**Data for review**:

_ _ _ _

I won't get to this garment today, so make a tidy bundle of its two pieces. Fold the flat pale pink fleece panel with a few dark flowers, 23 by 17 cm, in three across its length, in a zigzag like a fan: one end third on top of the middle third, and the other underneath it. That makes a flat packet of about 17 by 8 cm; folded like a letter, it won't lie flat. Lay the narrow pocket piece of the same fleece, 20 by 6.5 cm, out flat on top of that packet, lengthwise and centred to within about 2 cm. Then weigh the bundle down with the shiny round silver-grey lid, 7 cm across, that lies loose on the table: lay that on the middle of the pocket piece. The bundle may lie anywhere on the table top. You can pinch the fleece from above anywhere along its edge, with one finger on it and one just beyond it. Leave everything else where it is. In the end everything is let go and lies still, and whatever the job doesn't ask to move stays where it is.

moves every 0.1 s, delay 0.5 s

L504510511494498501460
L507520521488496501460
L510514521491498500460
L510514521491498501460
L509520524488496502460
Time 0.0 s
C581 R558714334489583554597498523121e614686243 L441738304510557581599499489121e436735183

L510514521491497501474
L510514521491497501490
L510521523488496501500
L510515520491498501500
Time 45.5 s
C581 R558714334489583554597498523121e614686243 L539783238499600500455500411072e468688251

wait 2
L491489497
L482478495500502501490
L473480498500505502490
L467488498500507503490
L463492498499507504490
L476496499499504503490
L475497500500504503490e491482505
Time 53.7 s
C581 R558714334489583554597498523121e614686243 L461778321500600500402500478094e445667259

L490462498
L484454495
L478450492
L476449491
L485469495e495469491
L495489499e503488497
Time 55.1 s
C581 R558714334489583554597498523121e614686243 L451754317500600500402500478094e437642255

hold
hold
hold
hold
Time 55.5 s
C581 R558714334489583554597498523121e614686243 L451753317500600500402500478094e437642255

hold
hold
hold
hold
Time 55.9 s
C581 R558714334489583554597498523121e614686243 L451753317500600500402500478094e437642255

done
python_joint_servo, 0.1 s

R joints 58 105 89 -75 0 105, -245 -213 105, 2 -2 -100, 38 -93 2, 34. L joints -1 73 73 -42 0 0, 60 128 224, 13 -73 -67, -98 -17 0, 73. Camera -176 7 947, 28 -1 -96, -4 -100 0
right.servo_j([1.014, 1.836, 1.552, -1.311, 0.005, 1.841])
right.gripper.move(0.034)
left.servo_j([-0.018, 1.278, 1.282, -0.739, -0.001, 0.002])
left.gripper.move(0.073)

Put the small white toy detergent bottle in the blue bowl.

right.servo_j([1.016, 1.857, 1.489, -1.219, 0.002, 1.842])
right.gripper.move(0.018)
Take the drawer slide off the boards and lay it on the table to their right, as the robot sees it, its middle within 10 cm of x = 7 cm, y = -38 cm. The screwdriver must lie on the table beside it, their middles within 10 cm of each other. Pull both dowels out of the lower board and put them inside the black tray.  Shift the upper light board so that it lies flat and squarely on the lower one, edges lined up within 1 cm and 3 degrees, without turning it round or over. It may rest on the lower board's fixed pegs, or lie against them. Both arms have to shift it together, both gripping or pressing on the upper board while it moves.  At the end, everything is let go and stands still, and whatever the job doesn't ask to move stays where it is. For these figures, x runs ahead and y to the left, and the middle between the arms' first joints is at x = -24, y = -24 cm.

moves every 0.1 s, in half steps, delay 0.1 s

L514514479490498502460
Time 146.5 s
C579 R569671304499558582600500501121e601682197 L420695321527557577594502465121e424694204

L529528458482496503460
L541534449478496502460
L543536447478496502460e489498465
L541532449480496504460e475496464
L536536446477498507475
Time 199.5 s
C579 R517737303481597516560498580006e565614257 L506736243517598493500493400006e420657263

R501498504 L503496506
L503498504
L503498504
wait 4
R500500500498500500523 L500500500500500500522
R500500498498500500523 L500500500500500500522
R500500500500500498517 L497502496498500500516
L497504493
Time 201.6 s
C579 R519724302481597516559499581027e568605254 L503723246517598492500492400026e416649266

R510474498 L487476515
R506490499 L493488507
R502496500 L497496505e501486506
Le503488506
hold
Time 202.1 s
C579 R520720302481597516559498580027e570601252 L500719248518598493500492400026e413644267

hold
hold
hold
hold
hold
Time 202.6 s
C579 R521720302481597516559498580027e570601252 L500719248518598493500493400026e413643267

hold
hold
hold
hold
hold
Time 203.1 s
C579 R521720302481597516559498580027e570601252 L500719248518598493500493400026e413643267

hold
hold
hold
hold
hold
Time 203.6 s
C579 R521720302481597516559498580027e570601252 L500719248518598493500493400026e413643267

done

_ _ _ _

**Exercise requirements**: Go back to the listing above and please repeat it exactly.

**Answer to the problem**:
I won't get to this garment today, so make a tidy bundle of its two pieces. Fold the flat pale pink fleece panel with a few dark flowers, 23 by 17 cm, in three across its length, in a zigzag like a fan: one end third on top of the middle third, and the other underneath it. That makes a flat packet of about 17 by 8 cm; folded like a letter, it won't lie flat. Lay the narrow pocket piece of the same fleece, 20 by 6.5 cm, out flat on top of that packet, lengthwise and centred to within about 2 cm. Then weigh the bundle down with the shiny round silver-grey lid, 7 cm across, that lies loose on the table: lay that on the middle of the pocket piece. The bundle may lie anywhere on the table top. You can pinch the fleece from above anywhere along its edge, with one finger on it and one just beyond it. Leave everything else where it is. In the end everything is let go and lies still, and whatever the job doesn't ask to move stays where it is.

moves every 0.1 s, delay 0.5 s

L504510511494498501460
L507520521488496501460
L510514521491498500460
L510514521491498501460
L509520524488496502460
Time 0.0 s
C581 R558714334489583554597498523121e614686243 L441738304510557581599499489121e436735183

L510514521491497501474
L510514521491497501490
L510521523488496501500
L510515520491498501500
Time 45.5 s
C581 R558714334489583554597498523121e614686243 L539783238499600500455500411072e468688251

wait 2
L491489497
L482478495500502501490
L473480498500505502490
L467488498500507503490
L463492498499507504490
L476496499499504503490
L475497500500504503490e491482505
Time 53.7 s
C581 R558714334489583554597498523121e614686243 L461778321500600500402500478094e445667259

L490462498
L484454495
L478450492
L476449491
L485469495e495469491
L495489499e503488497
Time 55.1 s
C581 R558714334489583554597498523121e614686243 L451754317500600500402500478094e437642255

hold
hold
hold
hold
Time 55.5 s
C581 R558714334489583554597498523121e614686243 L451753317500600500402500478094e437642255

hold
hold
hold
hold
Time 55.9 s
C581 R558714334489583554597498523121e614686243 L451753317500600500402500478094e437642255

done
python_joint_servo, 0.1 s

R joints 58 105 89 -75 0 105, -245 -213 105, 2 -2 -100, 38 -93 2, 34. L joints -1 73 73 -42 0 0, 60 128 224, 13 -73 -67, -98 -17 0, 73. Camera -176 7 947, 28 -1 -96, -4 -100 0
right.servo_j([1.014, 1.836, 1.552, -1.311, 0.005, 1.841])
right.gripper.move(0.034)
left.servo_j([-0.018, 1.278, 1.282, -0.739, -0.001, 0.002])
left.gripper.move(0.073)

Put the small white toy detergent bottle in the blue bowl.

right.servo_j([1.016, 1.857, 1.489, -1.219, 0.002, 1.842])
right.gripper.move(0.018)
Take the drawer slide off the boards and lay it on the table to their right, as the robot sees it, its middle within 10 cm of x = 7 cm, y = -38 cm. The screwdriver must lie on the table beside it, their middles within 10 cm of each other. Pull both dowels out of the lower board and put them inside the black tray.  Shift the upper light board so that it lies flat and squarely on the lower one, edges lined up within 1 cm and 3 degrees, without turning it round or over. It may rest on the lower board's fixed pegs, or lie against them. Both arms have to shift it together, both gripping or pressing on the upper board while it moves.  At the end, everything is let go and stands still, and whatever the job doesn't ask to move stays where it is. For these figures, x runs ahead and y to the left, and the middle between the arms' first joints is at x = -24, y = -24 cm.

moves every 0.1 s, in half steps, delay 0.1 s

L514514479490498502460
Time 146.5 s
C579 R569671304499558582600500501121e601682197 L420695321527557577594502465121e424694204

L529528458482496503460
L541534449478496502460
L543536447478496502460e489498465
L541532449480496504460e475496464
L536536446477498507475
Time 199.5 s
C579 R517737303481597516560498580006e565614257 L506736243517598493500493400006e420657263

R501498504 L503496506
L503498504
L503498504
wait 4
R500500500498500500523 L500500500500500500522
R500500498498500500523 L500500500500500500522
R500500500500500498517 L497502496498500500516
L497504493
Time 201.6 s
C579 R519724302481597516559499581027e568605254 L503723246517598492500492400026e416649266

R510474498 L487476515
R506490499 L493488507
R502496500 L497496505e501486506
Le503488506
hold
Time 202.1 s
C579 R520720302481597516559498580027e570601252 L500719248518598493500492400026e413644267

hold
hold
hold
hold
hold
Time 202.6 s
C579 R521720302481597516559498580027e570601252 L500719248518598493500493400026e413643267

hold
hold
hold
hold
hold
Time 203.1 s
C579 R521720302481597516559498580027e570601252 L500719248518598493500493400026e413643267

hold
hold
hold
hold
hold
Time 203.6 s
C579 R521720302481597516559498580027e570601252 L500719248518598493500493400026e413643267

done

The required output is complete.